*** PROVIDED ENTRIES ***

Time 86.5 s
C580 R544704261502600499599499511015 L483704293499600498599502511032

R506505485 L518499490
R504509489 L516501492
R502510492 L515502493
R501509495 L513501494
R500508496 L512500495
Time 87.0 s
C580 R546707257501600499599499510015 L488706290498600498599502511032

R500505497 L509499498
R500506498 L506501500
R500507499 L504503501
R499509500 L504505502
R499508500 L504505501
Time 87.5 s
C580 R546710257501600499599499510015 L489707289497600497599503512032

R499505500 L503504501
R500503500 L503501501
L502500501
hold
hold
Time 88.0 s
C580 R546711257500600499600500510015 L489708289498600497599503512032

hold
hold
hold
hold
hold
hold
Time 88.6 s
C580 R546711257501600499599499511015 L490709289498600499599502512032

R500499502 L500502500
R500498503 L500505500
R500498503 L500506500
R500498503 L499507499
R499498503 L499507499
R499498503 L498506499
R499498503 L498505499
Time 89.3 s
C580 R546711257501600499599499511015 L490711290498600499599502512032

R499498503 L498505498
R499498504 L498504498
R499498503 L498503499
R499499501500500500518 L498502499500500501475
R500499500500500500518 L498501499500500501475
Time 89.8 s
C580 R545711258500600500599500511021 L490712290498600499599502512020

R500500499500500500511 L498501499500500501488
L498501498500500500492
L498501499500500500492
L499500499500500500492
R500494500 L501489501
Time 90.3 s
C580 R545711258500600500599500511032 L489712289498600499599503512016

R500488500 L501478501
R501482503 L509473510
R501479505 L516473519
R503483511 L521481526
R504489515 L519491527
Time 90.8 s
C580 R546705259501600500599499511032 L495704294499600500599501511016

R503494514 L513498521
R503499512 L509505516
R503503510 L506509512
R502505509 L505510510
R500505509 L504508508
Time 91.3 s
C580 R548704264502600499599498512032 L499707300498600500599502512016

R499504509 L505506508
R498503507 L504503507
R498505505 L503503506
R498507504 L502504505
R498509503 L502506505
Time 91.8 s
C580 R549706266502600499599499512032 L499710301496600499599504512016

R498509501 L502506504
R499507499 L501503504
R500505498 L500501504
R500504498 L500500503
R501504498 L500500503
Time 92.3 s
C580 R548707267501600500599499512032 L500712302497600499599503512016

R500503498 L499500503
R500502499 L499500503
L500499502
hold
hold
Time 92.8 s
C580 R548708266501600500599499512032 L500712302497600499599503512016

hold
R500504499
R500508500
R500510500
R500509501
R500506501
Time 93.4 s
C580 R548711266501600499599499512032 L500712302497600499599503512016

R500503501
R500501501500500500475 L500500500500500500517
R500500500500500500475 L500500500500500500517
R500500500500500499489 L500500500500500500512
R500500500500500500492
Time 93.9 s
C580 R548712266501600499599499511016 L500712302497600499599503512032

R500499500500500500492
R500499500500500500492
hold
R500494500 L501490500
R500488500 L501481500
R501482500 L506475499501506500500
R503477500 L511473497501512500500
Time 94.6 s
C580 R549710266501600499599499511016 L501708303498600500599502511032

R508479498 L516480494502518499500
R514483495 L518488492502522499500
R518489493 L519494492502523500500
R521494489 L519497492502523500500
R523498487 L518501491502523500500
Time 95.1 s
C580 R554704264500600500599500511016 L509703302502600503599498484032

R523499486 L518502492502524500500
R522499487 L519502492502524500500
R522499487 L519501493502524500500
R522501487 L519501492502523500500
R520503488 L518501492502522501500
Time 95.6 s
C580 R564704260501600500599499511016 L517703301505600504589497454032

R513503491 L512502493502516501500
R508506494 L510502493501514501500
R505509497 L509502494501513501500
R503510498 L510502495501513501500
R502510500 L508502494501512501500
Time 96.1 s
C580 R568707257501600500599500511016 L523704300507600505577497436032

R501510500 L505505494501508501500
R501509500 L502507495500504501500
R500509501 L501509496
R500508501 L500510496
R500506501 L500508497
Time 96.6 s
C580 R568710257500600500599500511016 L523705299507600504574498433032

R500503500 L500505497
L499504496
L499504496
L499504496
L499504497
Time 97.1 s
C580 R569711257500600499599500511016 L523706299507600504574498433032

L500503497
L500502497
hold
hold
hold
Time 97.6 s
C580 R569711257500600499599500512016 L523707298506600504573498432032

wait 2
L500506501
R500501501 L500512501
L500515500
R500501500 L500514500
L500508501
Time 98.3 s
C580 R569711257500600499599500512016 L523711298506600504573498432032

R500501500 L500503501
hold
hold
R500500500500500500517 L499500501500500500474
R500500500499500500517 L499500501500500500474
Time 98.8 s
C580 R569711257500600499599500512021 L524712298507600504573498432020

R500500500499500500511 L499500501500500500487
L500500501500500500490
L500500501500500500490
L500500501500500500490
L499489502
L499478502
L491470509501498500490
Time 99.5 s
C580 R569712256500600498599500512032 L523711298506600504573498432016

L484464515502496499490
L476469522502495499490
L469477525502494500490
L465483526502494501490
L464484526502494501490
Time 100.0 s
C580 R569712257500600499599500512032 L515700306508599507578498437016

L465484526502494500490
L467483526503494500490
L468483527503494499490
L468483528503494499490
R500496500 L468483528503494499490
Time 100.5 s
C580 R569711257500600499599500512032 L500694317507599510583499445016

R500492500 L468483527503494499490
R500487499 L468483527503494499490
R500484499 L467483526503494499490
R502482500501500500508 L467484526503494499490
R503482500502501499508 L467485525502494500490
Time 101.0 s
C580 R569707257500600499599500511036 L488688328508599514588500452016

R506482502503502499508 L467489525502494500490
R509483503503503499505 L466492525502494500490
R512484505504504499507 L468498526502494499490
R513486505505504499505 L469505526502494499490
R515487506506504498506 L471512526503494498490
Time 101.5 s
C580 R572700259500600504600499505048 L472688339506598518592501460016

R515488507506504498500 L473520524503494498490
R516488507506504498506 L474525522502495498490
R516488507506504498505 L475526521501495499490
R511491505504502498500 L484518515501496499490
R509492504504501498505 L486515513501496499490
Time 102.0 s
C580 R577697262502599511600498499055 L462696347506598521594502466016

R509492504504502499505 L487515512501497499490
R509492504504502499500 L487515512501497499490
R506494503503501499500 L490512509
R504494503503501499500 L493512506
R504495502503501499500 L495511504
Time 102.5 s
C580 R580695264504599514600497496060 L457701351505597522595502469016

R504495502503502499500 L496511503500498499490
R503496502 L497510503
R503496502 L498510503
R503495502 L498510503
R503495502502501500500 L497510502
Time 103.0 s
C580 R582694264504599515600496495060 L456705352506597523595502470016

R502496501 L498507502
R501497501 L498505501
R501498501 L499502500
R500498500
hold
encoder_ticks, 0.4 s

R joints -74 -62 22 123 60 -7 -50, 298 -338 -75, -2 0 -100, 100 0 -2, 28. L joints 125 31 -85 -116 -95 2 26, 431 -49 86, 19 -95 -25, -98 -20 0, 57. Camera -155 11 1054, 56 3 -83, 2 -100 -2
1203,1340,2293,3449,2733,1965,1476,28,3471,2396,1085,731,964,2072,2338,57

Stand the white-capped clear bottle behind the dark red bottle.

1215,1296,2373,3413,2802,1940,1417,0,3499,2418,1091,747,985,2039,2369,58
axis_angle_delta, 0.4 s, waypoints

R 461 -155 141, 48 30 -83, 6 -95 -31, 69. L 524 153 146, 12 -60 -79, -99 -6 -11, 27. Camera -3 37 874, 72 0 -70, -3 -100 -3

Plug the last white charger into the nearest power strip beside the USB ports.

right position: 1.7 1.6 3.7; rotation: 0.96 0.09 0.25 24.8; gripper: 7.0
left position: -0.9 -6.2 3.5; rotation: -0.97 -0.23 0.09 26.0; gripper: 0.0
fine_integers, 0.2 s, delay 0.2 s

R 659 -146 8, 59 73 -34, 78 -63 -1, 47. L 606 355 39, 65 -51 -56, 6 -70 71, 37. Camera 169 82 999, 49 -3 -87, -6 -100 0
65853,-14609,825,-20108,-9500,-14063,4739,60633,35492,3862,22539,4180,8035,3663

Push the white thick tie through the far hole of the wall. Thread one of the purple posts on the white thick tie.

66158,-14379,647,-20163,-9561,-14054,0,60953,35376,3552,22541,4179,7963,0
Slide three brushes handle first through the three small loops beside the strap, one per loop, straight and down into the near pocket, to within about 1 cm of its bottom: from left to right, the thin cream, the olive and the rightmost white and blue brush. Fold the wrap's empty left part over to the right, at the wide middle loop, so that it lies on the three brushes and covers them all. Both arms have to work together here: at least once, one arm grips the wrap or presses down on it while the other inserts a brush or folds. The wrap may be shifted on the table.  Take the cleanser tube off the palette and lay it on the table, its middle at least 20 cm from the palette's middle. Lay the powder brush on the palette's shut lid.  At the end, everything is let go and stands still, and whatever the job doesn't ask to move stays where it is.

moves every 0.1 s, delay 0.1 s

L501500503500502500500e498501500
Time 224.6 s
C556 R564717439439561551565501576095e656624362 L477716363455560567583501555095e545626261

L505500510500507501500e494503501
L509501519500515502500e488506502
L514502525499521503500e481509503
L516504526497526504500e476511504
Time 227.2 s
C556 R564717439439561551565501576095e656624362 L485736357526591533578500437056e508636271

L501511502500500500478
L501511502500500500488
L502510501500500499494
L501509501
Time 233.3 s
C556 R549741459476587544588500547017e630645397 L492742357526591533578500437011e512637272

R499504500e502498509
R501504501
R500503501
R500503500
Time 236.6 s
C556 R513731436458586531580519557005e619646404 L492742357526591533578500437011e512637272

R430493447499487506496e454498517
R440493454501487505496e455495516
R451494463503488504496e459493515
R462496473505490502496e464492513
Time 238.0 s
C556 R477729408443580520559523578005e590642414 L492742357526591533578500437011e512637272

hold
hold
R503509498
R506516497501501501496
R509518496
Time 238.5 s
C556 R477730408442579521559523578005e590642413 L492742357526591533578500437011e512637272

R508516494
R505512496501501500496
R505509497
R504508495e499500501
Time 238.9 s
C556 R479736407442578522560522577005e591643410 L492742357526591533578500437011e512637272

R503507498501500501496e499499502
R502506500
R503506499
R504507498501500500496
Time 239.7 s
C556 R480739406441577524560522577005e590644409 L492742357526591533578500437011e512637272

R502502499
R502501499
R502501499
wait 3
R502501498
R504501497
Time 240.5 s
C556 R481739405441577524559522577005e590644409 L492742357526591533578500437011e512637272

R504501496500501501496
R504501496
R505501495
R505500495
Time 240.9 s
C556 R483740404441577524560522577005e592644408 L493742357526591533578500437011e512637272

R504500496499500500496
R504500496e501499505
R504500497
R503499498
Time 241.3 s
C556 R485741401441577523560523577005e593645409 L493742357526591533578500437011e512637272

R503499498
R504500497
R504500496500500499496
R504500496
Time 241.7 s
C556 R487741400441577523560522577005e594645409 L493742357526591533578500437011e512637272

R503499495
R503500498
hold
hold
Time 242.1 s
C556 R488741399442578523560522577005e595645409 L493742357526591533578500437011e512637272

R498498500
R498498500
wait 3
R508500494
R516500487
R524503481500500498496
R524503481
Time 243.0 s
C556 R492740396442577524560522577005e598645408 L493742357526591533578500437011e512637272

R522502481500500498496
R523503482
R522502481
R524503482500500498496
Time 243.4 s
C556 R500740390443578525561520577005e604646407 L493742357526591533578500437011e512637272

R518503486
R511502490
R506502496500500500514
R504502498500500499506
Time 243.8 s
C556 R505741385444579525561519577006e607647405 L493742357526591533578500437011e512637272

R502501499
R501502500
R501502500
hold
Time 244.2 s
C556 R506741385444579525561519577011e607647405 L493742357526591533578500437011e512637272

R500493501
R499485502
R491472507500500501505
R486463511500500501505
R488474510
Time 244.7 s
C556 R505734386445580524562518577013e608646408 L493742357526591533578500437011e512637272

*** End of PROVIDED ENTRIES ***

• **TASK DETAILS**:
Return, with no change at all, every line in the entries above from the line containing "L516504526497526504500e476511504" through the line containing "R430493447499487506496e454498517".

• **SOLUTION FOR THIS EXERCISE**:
L516504526497526504500e476511504
Time 227.2 s
C556 R564717439439561551565501576095e656624362 L485736357526591533578500437056e508636271

L501511502500500500478
L501511502500500500488
L502510501500500499494
L501509501
Time 233.3 s
C556 R549741459476587544588500547017e630645397 L492742357526591533578500437011e512637272

R499504500e502498509
R501504501
R500503501
R500503500
Time 236.6 s
C556 R513731436458586531580519557005e619646404 L492742357526591533578500437011e512637272

R430493447499487506496e454498517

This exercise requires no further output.